Donor and Recipient Testing of Human Leukocyte Antigens

Two methods prevent graft rejection from an allogeneic transplant:

Lymphocyte microcytotoxicity testing has been used by laboratories for the detection of Class I and II molecules for many years. Lymphocytes are obtained from the peripheral blood and separated by centrifugation with a Ficoll-Hypaque gradient. The HLA phenotype is determined by incubating the lymphocytes in a microtiter plate with complement and antibodies to specific HLA antigens. HLA typing sera can be obtained from the sera of immunized individuals, including patients with multiple births, multi-transfused patients, and transplant recipients. Reagent manufacturers have developed monoclonal typing sera to improve specificity and reduce cross-reactivity, which may result in typing errors or difficulty determining tissue type.

If the lymphocytes carry a molecule recognized by the antibody, the antibody will bind to the cell, and the cell will be lysed. A fluorescent compound such as ethidium bromide is added to detect lysis, and fluorescence is measured. Reactions are graded based on the percentage of lysis. Although this seems straightforward, interpreting and assigning the HLA type can be difficult and requires highly experienced laboratory personnel for accurate results.

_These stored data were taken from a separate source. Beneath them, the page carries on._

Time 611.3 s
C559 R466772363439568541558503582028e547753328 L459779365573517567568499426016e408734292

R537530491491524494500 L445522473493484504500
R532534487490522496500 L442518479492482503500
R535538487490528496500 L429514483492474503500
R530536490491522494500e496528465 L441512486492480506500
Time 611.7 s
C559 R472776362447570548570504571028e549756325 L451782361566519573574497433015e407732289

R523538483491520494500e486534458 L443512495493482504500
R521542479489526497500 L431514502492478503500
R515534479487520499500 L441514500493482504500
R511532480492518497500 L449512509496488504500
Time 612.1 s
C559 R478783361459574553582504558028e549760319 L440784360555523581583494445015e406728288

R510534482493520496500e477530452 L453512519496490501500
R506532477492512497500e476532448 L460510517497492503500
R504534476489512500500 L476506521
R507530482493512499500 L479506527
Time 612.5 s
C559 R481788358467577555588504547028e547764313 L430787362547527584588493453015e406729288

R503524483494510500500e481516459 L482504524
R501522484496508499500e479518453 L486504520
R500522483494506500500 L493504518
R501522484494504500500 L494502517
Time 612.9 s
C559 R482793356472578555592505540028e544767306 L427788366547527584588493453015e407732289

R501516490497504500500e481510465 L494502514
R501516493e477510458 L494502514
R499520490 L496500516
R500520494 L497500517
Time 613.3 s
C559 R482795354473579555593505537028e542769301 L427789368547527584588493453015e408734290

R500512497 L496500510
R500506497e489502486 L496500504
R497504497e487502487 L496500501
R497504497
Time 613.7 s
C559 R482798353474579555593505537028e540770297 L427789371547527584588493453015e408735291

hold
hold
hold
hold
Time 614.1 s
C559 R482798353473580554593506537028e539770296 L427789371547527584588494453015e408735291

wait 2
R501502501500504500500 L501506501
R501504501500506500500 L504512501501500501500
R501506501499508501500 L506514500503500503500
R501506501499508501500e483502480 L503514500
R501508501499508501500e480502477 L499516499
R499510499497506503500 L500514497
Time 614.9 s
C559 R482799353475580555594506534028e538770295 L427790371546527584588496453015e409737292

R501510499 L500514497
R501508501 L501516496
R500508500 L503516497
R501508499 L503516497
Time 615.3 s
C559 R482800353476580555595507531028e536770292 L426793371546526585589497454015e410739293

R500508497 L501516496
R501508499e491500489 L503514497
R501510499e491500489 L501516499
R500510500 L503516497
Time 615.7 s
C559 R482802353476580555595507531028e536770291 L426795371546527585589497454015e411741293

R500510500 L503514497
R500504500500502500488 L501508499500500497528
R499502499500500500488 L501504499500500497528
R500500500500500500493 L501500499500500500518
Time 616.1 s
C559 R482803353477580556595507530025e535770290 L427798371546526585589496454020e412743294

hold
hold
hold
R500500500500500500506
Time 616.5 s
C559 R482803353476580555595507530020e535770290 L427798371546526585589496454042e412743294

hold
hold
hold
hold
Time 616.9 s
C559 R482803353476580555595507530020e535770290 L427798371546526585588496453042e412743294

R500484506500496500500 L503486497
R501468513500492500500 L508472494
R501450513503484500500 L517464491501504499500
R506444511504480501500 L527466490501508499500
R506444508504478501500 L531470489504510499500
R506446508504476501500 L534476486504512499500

Mixed lymphocyte culture reactions can identify discrepancies in the HLA class II loci, which traditional microcytotoxicity testing may not detect. The recipient’s lymphocytes are mixed with the potential donor’s and incubated. The donor’s lymphocytes have been treated so that they will not increase in the presence of the recipient’s lymphocytes. A radioactive DNA compound is added to the mixture. If the recipient’s lymphocytes react to the donor lymphocytes, they will uptake the DNA and their radioactivity can be measured, which is a measure of the responsiveness of the recipient’s lymphocytes to the donor’s cells. This technique has been used to identify the best donor among several potentially matched donors. Unfortunately, this assay is very labor-intensive and costly.

HLA typing by PCR has become the standard testing methodology for genotyping hematopoietic transplant donors and recipients—the first methods utilized were PCR-sequence-specific oligonucleotide primers (SSOP) and sequence-based typing. Newer methods using next-generation sequencing (NGS) have increased the resolution and accuracy of HLA genotyping. They also enable the detection of other classes of HLA antigens. A higher resolution is required for progenitor cell transplants because the immune system is transferred from the donor to the recipient. As these methods have developed, more alleles of HLA antigens have also been discovered, increasing the ability to match donors with recipients successfully. Newer methods have also changed testing requirements for specimens. Early testing required blood samples from potential donors. This reduced the number of potential donors due to the costs involved in collecting and storing specimens and donor’s reluctance to have their blood drawn. Today, bone marrow registry drives use buccal swabs to collect prospective donor DNA.

Volunteers joining a bone marrow registry, such as the National Marrow Registry, are usually typed for HLA-A, B, C, and DRB1 loci using an intermediate resolution method. If they match a patient searching for a donor, the prospective donor is retested by a higher-resolution method. This approach reduces the cost of initial genotyping of unrelated donors. However, this also delays the transplantation process and may affect the success of an HSC transplant. Newer methods under development may replace this two-step process and ensure that patients receive their transplants as early as possible.